I'm still wondering why it's such a big issue. I'm not up to the task, Jenni. It's not worth my time. You can't reason with an ideology that out of touch with reality. In fact, that's how I feel about all religous ideologies. So when it comes to arguing about which god is better and telling other people they can or can't do something (build a mosque, be gay, smoke marijuana, etc.) because it doesn't sit right with them; that's when I throw my arms up and say I can't relate to the conversation.
I'm probably not getting on a bus heading for NYC, but I'm definitely engaging, this issue specifically and the underlying issue more generally, on a personal and local level. I don't see that religious sentiment has a lot to do with the anti- position in this argument. It's mostly xenophobia and the people who want to exploit it. Speaking out about it is for sure worth my time.

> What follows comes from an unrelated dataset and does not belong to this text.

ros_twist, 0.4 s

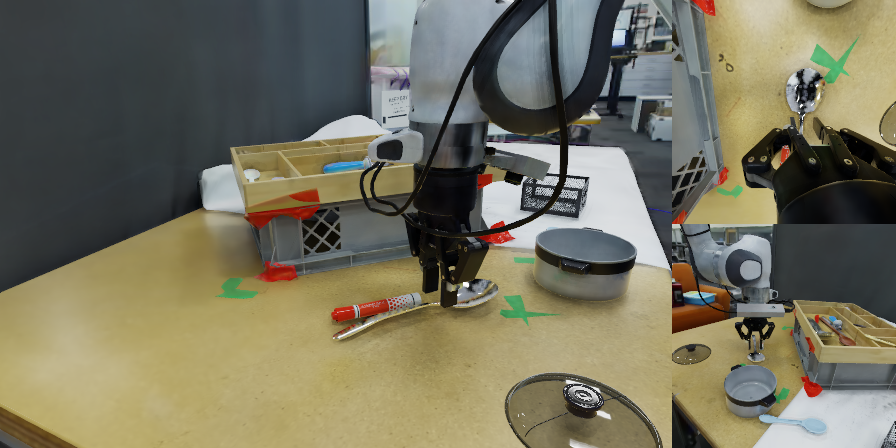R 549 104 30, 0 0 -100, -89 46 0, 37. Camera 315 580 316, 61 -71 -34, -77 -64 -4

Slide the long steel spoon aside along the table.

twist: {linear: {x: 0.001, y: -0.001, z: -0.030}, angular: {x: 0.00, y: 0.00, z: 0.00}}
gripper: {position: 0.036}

I agree that the anti-mosquers are made up of xenophobes but their fear is expressed in racism that is masked with "American patriotism" or the desire to keep America as Christian as possible.
I think it's absolutely about Religion...or at least the overtones are. It's non-violent (mostly...see the videos posted) religous war on American soil. And the ones on the front lines are these fanatics. Anti-mosquers
are the Christian fanatics and terrorist organizations are the Muslim fanatics. Of course there are billions of non-fanatics who
practice their religion in peaceful ways who don't see things the same way.
Throughout geographic history there is an ebb and flow of the control of various world religions. Islaam is an aggressively expanding religion. Islaam is growing rapidly in traditional Christian nations where Christianity is tired and old. Anti-mosquers in their twisted view, see "the
mosque at ground zero" as a symbolic victory for Islaam in America.
It's all about perspective. Everyone lives in a different self-reality and these fanatics in their reality are engaged in the seventy-second crusade.